For President Temer, who faces particularly low approval ratings, the production of a threat and the subsequent offer of an energetic response to what is seen as one of the country’s main problems, public security, is a daring maneuver that will produce him legitimacy among some. In addition, it diverts attention from his government’s pet project, pension reform (which, unlike a military intervention, is extremely unpopular), while creating a legal mechanism that will allow the reform to be approved quickly. That is because no amendments to the Constitution can be voted on while a state is experiencing military intervention. But Temer has declared that he will suspend the decree of intervention to allow for a vote on pension reform (although in practice it will continue to operate under a GLO). If the reform is approved, he will decree a new intervention. All this gives him time to build support for his measure and the power to render unfeasible any resistance to it once approved. Finally, the military response may have the effect of allowing the candidate supported by his current government to win the votes of Jair Bolsonaro’s potential electorate by assuming a similar center-right agenda in defense of law and order.
Also at the federal level, the intervention has already led to the creation of the Ministry of Public Security, under the direction of Raul Jungmann who had been the Minister of Defense until these changes. Jungmann headed the military actions in Rio in 2017 and spearheaded an integrated public security plan, which should have been implemented earlier this month but never materialized. The newly created ministry will be responsible for integrating the public security forces and for the Federal Police, Federal Highway Police, National Penitentiary Department, and National Secretariat of Public Security, which had previously fallen under the domain of the Ministry of Justice. As such, it will not overlap with the work of the State Security Secretariats, responsible for the Military and Civil Police. General Joaquim Silva e Luna will occupy the post that Jungmann leaves vacant in the Ministry of Defense, marking the first time a military officer has taken over the Ministry since its creation in 1999.

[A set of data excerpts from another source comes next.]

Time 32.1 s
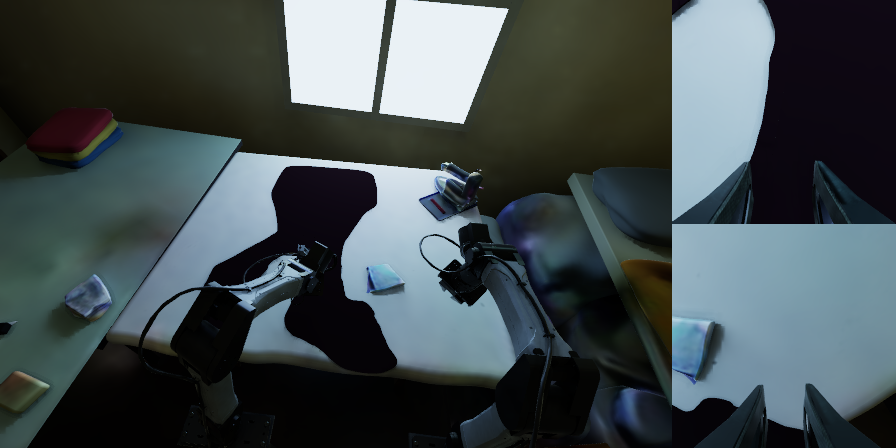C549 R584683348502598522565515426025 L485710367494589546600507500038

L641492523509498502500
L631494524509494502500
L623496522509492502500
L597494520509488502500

Rio’s also unpopular state governor, Pezão, who had been responsible for public security policies in Rio de Janeiro, gave up his public security responsibilities through the decree, delegating them to the army in the hope that it will produce quick results. In the short term, the intervention will shift attention away from his administration’s mismanagement and restore governance, and in the long run it could ensure his re-election. There are also rumors that Jungmann himself intends to run for state government. The success of the intervention would strengthen his candidacy.
Finally, Mayor Marcelo Crivella, whose public security policy has thus far concentrated on the city’s beachfront areas, was in Europe to seek security technologies (a mission that failed) at the moment the intervention was declared and did not attend the meeting to create OLERJ. Yet he may also reap the rewards of growth in the superficial sense of security, felt especially in Rio’s wealthiest neighborhoods. The intervention, however, is not only for the city of Rio, but for the state of Rio as a whole. This means that, while military action in more affluent parts may merely shift criminal activity to other municipalities as the UPPs did, there is potential for abusive military action in regions beyond the public eye, places the media do not keep an eye on. These two consequences have the potential to most cruelly impact municipalities like those of the Baixada Fluminense and São Gonçalo outside of Rio, which already count exceptionally high homicide rates.
This is the third article in an ongoing series on the Brazilian electoral political scene in 2018.